Cryptosporidium serpentis is a protozoal parasite that infects the gastrointestinal tract of snakes.[1] Sporated oocysts of C. serpentis are intermittently shed in the feces, and transmission is primarily via fecal-oral route. C. serpentis is a gastric parasite, primarily colonizing the stomach. Unlike mammalian Cryptosporidium - that is usually self-limiting - C. serpentis remains chronic and in most cases, eventually lethal in snakes once an animal has become symptomatic. However, recent advancements in detection have led to the identification of healthy carrier animals some of which have thus far remained in good health for years and cast doubt on previous assumptions about the lethality of the parasite, though it remains to be seen how many carriers will remain healthy and for how long as most such animals are euthanized immediately. Cryptosporidiosis infection has been documented in a variety of snake species worldwide, such as North American Corn snakes (Elaphe guttata guttata)[2] and Australian Taipans (Oxyuranus scutellatus),[3] both free-living and captive. Necropsy examinations of expired captive snakes infected with C. serpentis note characteristic gastric mucosal hypertrophy (enlargement of the stomach lining) that, in time, narrows the gastric lumen, resulting in classic symptoms of repetitive regurgitation and anorexia.[4] Due to the enlargement of the stomach lining, a noticeable midbody bulge can be palpable and commonly visible.[5] Frequent mucoid stools have been reported. However, some snakes will display no external symptoms at all throughout their lifetime, yet still remain infectious to counterparts.

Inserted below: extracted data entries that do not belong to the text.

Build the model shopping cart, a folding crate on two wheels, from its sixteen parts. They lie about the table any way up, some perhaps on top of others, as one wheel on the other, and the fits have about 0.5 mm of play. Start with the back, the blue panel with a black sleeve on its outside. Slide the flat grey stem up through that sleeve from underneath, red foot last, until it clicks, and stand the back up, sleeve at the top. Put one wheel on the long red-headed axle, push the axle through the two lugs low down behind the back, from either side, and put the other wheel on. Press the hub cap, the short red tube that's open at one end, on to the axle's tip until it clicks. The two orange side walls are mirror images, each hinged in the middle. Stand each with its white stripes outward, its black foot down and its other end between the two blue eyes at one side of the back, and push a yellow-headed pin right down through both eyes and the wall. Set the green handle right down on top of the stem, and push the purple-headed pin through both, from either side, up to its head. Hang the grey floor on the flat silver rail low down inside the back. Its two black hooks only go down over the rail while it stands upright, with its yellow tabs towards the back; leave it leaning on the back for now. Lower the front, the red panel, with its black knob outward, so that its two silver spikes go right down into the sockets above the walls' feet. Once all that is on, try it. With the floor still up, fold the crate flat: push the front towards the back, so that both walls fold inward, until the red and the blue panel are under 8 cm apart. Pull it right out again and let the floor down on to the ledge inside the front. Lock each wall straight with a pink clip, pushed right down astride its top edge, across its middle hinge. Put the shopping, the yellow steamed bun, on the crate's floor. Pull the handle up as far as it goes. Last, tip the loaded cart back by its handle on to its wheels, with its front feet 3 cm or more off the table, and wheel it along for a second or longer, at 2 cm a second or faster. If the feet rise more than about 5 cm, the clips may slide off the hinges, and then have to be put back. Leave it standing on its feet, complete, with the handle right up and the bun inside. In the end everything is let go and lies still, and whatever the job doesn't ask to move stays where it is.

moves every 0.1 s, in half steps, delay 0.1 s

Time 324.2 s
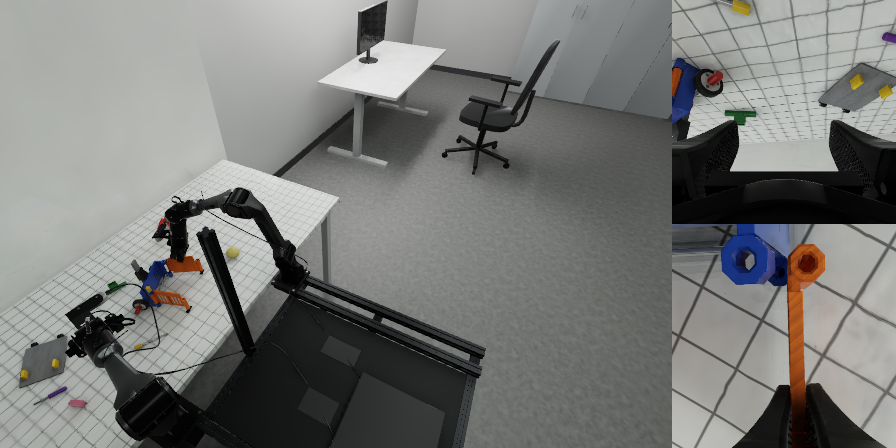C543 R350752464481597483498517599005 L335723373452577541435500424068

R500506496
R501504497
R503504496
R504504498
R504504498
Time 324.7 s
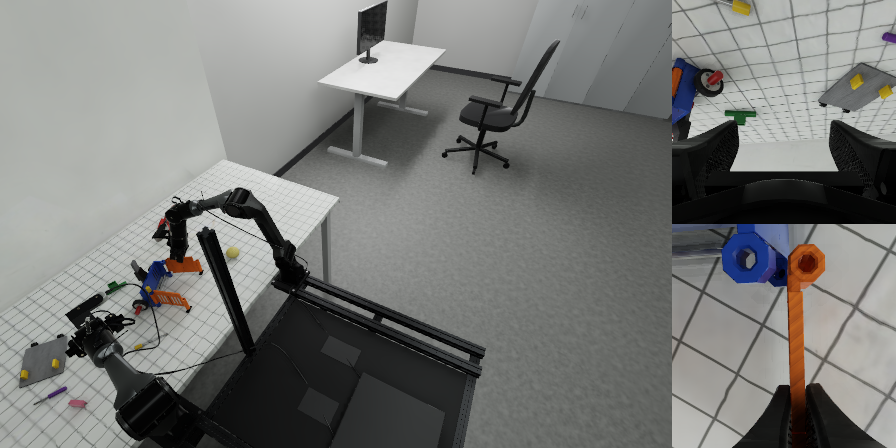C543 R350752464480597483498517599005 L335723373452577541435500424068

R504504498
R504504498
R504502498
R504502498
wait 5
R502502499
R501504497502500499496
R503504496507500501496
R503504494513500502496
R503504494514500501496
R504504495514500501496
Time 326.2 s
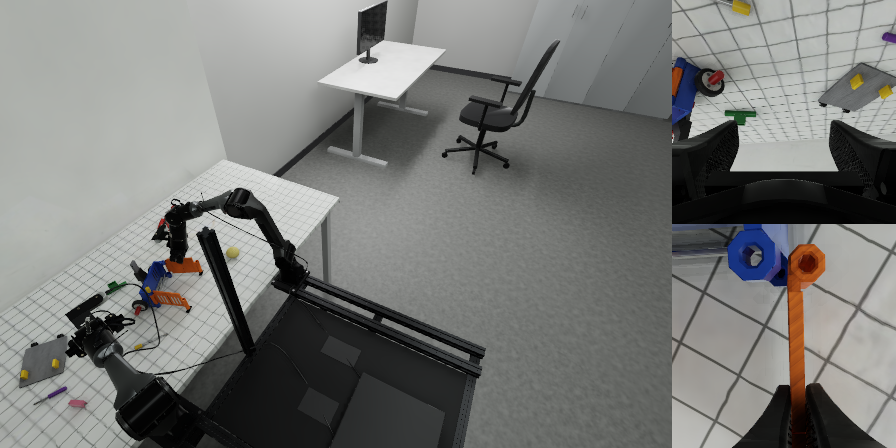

No proven cure exists for C. serpentis, but some drugs, such as Paromomycin, have proven promising results in the treatment of captive King cobras (Ophiophagus hannah).[6] Unfortunately, longer follow up studies with treatments in multiple individuals of other species, such as eastern indigo snakes saw the majority of animals test positive again with time. Also significantly more promising is the use of bovine colostrum, carefully administered to the snake via a stomach tube lubricated with vegetable oil, and accompanied by thorough weekly cleaning of the terrarium with 7% hydrogen peroxide in a well-ventilated area and with the use of goggles and gloves.[7] [8] However this treatment is generally not made available since the studies that produced it ended. Since snakes are ectothermic, higher temperatures have been correlated with an increased immune response, and may result in subsiding infection.[9]

Recent anecdotal evidence suggests the overall animals microbiome plays a key role in asymptomatic animals, with those being born in captivity or treated for other ailments at higher risk of symptomatic disease making probiotics an area of interest for further studies. This would explain why wild animals rarely appear sick from the infection while captives often struggle significantly. Other areas identified as needing further research include examination of possible vertical transmission, identifying specific strains, tracing the distribution of such strains and the comparison of strains in long term asymptomatic animals against highly pathogenic strains.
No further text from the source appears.